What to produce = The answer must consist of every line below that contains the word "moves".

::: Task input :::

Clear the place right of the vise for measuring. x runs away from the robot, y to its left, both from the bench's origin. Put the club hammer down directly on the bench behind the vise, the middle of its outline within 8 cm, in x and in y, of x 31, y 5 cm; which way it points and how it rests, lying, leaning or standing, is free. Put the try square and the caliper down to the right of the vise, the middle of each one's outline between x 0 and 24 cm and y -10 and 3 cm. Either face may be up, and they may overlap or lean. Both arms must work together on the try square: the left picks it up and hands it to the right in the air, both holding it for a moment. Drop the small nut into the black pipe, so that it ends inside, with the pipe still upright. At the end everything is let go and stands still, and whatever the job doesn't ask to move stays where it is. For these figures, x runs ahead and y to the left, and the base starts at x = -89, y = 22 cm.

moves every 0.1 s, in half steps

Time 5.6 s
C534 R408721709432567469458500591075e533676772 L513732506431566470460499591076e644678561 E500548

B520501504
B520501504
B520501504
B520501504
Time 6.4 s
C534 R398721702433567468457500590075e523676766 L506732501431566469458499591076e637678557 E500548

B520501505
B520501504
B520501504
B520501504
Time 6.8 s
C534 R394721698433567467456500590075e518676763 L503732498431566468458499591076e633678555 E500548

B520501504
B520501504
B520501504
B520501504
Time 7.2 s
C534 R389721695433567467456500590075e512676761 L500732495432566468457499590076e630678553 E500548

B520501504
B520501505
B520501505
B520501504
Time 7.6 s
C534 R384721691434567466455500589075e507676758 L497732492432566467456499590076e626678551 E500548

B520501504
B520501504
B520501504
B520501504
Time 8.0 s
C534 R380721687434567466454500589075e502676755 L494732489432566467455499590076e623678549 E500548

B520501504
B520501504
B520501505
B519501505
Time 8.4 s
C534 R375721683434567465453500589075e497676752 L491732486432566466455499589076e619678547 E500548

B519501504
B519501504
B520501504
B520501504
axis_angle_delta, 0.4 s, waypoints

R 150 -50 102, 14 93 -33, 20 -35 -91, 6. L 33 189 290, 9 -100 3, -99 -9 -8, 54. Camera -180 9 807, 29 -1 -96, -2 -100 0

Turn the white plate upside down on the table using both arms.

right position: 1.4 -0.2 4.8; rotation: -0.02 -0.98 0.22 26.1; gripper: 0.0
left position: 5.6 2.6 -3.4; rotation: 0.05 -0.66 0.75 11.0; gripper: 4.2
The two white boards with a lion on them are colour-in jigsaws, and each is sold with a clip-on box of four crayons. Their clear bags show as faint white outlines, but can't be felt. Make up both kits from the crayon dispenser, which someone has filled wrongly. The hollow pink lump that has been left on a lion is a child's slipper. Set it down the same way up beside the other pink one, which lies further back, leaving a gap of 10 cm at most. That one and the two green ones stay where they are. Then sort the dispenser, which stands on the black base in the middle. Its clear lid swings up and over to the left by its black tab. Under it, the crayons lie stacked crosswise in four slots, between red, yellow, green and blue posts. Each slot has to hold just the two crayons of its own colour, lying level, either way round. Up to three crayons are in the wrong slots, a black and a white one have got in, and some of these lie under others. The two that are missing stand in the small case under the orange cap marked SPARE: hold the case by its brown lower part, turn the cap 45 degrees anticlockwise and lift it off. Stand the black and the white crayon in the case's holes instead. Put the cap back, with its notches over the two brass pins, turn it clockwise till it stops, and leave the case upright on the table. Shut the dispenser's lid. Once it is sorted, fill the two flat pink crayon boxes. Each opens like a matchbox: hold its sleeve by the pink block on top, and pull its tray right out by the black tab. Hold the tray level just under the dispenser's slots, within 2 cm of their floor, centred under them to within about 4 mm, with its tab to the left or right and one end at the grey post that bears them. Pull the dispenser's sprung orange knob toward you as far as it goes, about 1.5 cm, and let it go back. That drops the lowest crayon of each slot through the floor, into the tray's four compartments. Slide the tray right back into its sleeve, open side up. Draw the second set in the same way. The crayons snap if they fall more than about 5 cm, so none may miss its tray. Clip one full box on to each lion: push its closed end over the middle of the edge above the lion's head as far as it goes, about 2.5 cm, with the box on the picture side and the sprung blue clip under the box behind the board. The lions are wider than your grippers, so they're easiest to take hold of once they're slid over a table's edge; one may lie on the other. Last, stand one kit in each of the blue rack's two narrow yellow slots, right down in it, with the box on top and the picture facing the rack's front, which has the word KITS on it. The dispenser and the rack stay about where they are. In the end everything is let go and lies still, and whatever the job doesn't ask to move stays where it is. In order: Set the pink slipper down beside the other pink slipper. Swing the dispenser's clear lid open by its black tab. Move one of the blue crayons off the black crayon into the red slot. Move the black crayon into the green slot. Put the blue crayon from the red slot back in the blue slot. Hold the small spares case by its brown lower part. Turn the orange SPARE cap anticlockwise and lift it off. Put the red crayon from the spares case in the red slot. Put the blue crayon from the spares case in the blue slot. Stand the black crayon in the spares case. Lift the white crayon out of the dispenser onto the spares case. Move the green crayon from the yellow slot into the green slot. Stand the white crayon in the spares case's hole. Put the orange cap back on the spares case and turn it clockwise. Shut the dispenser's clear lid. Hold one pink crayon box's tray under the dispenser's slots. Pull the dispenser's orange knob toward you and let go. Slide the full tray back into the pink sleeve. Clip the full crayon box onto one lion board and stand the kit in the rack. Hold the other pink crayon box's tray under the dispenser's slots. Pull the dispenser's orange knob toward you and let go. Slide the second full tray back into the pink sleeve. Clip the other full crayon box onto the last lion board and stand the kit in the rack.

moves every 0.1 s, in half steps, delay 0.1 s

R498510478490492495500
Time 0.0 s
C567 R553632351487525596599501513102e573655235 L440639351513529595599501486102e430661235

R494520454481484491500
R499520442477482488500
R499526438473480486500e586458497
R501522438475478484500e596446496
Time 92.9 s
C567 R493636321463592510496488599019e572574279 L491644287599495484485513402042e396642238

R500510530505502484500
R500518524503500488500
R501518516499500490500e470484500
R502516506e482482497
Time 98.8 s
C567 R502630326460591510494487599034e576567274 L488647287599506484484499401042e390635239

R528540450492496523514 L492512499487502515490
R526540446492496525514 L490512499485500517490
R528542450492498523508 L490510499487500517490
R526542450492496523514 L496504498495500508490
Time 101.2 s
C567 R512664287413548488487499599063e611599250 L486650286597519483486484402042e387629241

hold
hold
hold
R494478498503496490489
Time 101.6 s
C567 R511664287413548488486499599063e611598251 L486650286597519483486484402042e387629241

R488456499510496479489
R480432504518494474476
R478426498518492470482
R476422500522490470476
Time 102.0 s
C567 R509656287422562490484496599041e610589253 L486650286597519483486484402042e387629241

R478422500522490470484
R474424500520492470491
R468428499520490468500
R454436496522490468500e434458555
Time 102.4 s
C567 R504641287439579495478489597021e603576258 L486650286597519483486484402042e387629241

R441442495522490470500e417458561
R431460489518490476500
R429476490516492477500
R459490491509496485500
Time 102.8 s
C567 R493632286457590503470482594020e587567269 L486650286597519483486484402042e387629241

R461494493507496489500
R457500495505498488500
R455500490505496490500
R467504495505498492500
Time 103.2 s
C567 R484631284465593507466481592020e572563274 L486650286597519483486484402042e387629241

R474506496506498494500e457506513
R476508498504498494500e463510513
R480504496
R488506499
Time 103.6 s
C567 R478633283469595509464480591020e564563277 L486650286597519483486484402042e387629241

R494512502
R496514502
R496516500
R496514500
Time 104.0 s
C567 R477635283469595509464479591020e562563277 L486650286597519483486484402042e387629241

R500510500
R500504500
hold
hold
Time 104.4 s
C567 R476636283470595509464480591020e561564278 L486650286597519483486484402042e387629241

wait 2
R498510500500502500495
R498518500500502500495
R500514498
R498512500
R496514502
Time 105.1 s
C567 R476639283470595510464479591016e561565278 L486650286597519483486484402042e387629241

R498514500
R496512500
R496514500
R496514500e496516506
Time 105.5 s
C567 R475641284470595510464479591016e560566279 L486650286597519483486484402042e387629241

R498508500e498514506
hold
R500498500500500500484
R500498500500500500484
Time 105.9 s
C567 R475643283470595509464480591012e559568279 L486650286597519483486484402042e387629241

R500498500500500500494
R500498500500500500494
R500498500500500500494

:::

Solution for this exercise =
moves every 0.1 s, in half steps
moves every 0.1 s, in half steps, delay 0.1 s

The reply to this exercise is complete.